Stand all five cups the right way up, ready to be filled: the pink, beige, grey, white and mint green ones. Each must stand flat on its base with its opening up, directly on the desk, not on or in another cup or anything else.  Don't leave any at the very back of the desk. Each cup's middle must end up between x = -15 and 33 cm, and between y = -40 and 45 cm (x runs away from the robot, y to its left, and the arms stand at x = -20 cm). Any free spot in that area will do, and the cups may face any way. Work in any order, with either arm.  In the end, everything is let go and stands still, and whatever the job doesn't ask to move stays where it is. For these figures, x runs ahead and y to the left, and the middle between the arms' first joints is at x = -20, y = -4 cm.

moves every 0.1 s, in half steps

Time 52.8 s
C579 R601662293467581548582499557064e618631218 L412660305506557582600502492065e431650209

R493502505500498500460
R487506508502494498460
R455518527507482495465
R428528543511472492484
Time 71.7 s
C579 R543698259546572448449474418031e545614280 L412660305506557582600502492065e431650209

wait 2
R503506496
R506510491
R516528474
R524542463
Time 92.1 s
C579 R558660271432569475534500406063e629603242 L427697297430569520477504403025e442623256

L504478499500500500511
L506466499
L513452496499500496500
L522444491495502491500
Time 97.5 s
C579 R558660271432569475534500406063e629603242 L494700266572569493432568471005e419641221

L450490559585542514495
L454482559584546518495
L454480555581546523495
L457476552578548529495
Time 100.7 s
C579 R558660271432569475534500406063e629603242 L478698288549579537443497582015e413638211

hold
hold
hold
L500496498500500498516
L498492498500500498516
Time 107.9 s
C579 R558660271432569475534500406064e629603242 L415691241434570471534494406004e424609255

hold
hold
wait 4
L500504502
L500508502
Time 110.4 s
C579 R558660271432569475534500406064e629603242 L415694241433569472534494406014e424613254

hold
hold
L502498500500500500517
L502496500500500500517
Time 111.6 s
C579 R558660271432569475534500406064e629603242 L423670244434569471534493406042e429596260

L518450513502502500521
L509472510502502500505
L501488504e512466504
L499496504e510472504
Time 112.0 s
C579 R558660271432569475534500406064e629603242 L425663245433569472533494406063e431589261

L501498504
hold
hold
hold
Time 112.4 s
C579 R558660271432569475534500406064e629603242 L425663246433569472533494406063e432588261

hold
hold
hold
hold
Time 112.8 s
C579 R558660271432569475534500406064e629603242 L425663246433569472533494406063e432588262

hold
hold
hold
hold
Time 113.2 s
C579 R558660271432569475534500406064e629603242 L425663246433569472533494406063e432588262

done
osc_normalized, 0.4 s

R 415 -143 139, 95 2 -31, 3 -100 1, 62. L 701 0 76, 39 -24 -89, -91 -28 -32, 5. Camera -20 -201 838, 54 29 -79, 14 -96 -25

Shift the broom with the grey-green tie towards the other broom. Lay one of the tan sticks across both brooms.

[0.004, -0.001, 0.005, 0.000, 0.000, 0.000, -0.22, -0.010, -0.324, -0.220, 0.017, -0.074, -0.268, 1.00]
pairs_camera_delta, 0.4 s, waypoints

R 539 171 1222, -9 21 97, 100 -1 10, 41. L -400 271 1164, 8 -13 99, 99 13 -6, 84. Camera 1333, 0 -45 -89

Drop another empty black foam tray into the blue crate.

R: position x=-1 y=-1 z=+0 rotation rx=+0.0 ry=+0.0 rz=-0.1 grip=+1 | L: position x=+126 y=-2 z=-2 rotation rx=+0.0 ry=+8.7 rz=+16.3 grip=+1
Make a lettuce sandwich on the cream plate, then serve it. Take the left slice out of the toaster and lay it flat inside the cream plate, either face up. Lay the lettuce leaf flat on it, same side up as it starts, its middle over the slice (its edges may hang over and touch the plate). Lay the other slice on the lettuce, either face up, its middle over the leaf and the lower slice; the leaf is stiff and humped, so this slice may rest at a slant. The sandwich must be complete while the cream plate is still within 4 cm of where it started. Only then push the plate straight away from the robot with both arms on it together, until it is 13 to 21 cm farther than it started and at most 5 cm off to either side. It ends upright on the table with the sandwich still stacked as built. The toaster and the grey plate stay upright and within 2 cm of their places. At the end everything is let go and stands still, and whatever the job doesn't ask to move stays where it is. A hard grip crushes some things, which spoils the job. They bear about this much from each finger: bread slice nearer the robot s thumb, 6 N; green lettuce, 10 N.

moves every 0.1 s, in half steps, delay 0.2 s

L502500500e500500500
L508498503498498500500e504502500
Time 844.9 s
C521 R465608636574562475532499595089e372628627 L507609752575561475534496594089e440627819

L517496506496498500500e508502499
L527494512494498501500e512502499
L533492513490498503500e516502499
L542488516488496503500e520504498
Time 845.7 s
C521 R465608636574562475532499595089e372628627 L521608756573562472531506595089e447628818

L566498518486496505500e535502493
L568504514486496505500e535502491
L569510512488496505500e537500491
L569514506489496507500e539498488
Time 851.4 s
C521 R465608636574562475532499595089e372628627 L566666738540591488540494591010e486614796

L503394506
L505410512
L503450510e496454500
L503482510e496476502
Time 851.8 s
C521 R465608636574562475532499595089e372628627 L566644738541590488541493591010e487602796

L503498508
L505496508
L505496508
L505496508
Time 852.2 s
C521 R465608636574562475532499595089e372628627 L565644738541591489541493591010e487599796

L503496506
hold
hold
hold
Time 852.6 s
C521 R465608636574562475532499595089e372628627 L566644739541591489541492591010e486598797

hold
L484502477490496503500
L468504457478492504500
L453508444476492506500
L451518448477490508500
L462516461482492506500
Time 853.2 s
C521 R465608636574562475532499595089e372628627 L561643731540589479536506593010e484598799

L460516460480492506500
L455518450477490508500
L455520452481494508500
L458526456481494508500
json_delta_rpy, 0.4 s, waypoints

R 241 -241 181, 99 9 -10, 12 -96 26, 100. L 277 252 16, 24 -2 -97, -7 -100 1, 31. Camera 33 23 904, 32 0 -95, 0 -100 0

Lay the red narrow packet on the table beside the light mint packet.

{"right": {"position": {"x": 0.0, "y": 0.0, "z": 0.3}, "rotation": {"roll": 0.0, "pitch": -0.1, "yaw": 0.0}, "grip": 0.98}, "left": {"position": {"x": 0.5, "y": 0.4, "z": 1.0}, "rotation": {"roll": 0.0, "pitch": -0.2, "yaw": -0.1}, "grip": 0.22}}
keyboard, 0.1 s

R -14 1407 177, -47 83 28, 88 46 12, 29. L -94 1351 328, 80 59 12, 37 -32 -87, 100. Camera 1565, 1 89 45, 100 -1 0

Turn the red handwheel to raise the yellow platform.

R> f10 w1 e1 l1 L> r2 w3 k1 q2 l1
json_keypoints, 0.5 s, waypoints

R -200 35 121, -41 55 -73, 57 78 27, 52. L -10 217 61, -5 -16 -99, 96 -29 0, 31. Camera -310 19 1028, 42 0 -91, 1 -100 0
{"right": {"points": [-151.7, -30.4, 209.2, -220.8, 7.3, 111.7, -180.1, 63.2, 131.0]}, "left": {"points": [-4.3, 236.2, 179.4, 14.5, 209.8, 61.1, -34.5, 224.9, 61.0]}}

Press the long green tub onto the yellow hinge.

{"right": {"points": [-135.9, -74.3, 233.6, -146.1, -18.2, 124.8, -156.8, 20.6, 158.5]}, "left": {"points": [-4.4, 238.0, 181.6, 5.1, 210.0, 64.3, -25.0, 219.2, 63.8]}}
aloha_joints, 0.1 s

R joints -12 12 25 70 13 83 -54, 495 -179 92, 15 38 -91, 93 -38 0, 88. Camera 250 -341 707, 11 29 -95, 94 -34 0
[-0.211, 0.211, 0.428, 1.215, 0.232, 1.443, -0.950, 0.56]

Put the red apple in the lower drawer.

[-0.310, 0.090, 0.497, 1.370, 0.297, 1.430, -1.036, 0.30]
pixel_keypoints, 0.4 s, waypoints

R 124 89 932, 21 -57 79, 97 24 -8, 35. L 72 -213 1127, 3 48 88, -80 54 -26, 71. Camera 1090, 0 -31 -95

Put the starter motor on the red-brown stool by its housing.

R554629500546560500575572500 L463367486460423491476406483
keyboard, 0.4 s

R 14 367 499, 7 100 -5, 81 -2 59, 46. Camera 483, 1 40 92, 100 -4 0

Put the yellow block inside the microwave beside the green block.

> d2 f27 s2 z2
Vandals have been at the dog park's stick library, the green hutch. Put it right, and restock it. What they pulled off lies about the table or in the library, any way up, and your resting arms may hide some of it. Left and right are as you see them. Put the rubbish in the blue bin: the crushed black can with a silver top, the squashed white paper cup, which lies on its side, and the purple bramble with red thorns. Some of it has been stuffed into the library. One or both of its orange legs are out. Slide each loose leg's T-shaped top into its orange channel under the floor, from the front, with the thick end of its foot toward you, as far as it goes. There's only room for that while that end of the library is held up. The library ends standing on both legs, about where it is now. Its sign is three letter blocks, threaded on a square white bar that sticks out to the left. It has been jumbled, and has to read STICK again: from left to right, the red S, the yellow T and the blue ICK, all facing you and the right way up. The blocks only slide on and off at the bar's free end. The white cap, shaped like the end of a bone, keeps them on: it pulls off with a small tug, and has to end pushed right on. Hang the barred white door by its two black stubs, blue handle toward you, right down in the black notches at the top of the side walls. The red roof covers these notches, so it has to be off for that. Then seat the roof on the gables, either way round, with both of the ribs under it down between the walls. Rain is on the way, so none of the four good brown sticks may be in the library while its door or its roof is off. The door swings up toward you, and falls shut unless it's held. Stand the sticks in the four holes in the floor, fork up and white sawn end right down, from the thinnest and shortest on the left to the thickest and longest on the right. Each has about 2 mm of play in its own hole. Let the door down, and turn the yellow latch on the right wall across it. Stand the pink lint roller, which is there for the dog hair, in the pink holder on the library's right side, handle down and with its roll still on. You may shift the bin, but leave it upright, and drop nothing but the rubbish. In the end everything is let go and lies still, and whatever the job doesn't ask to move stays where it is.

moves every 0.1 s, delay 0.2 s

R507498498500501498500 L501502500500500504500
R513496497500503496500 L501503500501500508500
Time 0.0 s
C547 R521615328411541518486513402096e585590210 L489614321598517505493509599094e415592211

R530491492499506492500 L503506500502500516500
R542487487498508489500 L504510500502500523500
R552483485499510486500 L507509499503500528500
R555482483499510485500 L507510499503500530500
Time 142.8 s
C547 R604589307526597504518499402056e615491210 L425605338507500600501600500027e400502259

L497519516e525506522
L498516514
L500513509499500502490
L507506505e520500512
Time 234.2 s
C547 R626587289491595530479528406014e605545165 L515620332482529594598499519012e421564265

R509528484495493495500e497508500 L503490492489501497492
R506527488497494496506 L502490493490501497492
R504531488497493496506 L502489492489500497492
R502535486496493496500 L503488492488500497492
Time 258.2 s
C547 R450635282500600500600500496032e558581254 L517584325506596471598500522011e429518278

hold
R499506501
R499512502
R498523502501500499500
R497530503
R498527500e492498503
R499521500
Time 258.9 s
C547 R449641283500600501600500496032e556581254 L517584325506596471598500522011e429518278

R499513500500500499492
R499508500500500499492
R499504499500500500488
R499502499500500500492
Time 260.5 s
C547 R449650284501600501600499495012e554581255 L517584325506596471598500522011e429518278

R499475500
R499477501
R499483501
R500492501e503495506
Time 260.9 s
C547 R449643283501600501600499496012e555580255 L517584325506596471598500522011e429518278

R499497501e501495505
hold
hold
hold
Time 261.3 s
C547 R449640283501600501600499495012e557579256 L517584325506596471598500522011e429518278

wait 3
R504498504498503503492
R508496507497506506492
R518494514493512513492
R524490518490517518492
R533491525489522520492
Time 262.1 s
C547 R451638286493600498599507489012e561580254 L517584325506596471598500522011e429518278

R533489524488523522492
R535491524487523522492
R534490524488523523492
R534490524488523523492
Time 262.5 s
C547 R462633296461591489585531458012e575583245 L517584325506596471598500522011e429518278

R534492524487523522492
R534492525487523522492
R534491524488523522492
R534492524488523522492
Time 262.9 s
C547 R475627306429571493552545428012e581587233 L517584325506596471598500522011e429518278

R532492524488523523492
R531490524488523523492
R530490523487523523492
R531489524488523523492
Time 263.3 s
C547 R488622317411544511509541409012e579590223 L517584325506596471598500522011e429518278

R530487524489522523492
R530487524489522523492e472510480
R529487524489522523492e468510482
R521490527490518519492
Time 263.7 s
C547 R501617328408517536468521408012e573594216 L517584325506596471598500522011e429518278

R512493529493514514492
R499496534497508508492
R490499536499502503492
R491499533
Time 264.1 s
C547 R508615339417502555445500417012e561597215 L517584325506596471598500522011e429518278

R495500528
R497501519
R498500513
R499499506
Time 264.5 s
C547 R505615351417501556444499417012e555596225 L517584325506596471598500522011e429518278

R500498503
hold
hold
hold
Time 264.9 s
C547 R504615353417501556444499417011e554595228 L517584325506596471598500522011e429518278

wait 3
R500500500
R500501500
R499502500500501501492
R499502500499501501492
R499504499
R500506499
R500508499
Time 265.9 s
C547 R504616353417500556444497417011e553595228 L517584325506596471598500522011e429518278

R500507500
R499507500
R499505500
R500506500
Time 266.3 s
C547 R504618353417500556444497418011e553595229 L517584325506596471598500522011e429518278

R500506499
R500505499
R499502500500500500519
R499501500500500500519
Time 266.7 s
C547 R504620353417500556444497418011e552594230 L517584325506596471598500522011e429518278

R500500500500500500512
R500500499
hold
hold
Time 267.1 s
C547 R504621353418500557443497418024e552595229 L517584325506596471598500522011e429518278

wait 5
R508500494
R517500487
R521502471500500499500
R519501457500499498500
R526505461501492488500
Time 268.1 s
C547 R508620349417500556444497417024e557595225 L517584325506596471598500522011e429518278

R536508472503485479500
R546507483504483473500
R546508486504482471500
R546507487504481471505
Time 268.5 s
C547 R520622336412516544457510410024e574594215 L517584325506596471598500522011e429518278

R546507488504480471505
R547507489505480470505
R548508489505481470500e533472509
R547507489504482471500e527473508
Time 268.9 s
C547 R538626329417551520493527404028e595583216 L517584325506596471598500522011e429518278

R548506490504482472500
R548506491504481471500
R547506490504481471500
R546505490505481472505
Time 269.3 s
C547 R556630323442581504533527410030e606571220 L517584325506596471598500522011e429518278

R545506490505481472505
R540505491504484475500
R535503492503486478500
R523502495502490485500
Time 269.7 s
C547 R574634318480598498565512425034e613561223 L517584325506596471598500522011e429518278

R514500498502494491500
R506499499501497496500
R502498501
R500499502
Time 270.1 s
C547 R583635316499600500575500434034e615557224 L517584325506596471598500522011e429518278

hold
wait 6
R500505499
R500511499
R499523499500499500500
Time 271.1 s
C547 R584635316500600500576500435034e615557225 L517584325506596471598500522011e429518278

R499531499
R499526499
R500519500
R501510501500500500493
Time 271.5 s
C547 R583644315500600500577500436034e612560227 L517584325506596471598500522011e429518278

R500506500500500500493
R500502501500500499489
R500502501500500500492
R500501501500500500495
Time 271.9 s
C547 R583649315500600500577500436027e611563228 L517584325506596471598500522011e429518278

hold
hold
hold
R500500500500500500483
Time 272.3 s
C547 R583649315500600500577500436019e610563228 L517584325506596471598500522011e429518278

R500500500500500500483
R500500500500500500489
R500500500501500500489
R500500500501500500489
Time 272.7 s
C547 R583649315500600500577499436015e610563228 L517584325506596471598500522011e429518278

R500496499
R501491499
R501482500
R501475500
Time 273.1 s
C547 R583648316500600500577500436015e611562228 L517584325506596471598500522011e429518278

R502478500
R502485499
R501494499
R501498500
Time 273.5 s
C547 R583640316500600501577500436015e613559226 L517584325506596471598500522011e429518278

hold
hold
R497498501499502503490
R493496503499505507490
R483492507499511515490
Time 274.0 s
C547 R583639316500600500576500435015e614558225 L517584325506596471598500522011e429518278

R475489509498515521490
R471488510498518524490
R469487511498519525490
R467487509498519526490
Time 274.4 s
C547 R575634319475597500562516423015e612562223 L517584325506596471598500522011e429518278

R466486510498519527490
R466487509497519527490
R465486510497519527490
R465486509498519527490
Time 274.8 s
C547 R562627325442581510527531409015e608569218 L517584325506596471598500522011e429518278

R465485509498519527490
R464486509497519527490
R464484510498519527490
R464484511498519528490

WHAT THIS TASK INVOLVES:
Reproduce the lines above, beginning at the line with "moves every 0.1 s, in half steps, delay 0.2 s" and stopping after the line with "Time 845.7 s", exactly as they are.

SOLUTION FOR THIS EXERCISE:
moves every 0.1 s, in half steps, delay 0.2 s

L502500500e500500500
L508498503498498500500e504502500
Time 844.9 s
C521 R465608636574562475532499595089e372628627 L507609752575561475534496594089e440627819

L517496506496498500500e508502499
L527494512494498501500e512502499
L533492513490498503500e516502499
L542488516488496503500e520504498
Time 845.7 s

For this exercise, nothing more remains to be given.